Clinical Trial: Improving Pulmonary Function Following Radiation Therapy

Damage to healthy tissue is an unavoidable side effect of radiation therapy. The ability to deliver radiation from many different directions can help spare critical structures, but knowing which areas to avoid isn’t always obvious.

In the case of radiation therapy for lung cancer, the degree to which damage to healthy tissue will affect pulmonary function is hard to predict because high-functioning regions of the lung are not always the same among individuals due to effects of the disease.

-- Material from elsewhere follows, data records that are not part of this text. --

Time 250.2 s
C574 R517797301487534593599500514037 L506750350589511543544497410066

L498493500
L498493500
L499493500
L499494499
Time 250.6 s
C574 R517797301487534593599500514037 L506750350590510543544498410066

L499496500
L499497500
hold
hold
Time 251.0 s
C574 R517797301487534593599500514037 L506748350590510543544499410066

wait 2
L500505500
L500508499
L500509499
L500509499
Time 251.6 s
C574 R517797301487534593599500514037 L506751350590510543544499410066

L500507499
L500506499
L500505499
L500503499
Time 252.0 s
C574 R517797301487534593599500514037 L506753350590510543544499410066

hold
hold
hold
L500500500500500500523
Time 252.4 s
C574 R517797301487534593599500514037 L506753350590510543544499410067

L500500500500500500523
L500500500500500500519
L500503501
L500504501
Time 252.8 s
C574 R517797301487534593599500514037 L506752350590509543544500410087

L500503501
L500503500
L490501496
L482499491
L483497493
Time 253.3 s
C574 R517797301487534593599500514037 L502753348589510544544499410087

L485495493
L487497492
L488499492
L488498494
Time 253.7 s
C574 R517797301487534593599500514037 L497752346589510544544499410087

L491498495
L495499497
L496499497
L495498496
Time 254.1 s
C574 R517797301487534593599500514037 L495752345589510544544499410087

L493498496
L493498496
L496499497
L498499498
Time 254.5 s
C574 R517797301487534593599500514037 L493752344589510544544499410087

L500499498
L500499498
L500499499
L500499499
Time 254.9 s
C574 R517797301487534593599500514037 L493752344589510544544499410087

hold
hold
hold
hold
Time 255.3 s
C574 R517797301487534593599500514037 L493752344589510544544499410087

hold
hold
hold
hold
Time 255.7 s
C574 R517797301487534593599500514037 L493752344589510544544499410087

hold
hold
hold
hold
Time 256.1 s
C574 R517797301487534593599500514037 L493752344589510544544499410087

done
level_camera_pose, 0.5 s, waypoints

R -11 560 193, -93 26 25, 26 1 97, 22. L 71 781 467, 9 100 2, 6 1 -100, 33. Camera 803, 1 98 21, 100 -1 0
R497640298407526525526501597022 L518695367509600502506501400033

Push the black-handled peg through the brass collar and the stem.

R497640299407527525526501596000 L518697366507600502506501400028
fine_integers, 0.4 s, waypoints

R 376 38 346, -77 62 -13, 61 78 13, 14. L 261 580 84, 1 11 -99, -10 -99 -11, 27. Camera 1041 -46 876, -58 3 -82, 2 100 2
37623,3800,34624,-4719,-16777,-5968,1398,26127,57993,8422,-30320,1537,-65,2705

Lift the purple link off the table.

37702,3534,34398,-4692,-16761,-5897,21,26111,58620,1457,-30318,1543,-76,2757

Dr. John Bayouth, chief of radiation oncology physics and the Bhudatt Paliwal Professor of Human Oncology at the University of Wisconsin School of Medicine and Public Health, leads a clinical trial to study whether identifying and sparing individual patients’ high-ventilation regions of the lung will help preserve pulmonary function.

John Bayouth and lung MRIs
Dr. John Bayouth hopes to be able to identify and spare high-ventilation regions of the lung during radiotherapy to preserve pulmonary function.

The trial consists of two arms of 60 patients each. Both arms receive four-dimensional CT (4DCT) scans, which provide full movies of patient breathing function. For patients in the treatment arm, these scans are used to calculate how each element of the lung expands during breathing, and these calculations are mathematically analyzed to predict how much lung damage will occur from the treatment. This information is then used to design treatment plans that might induce less damage to healthy lung regions. Patients in the control arm receive standard treatment, which does not incorporate the lung function information in treatment planning.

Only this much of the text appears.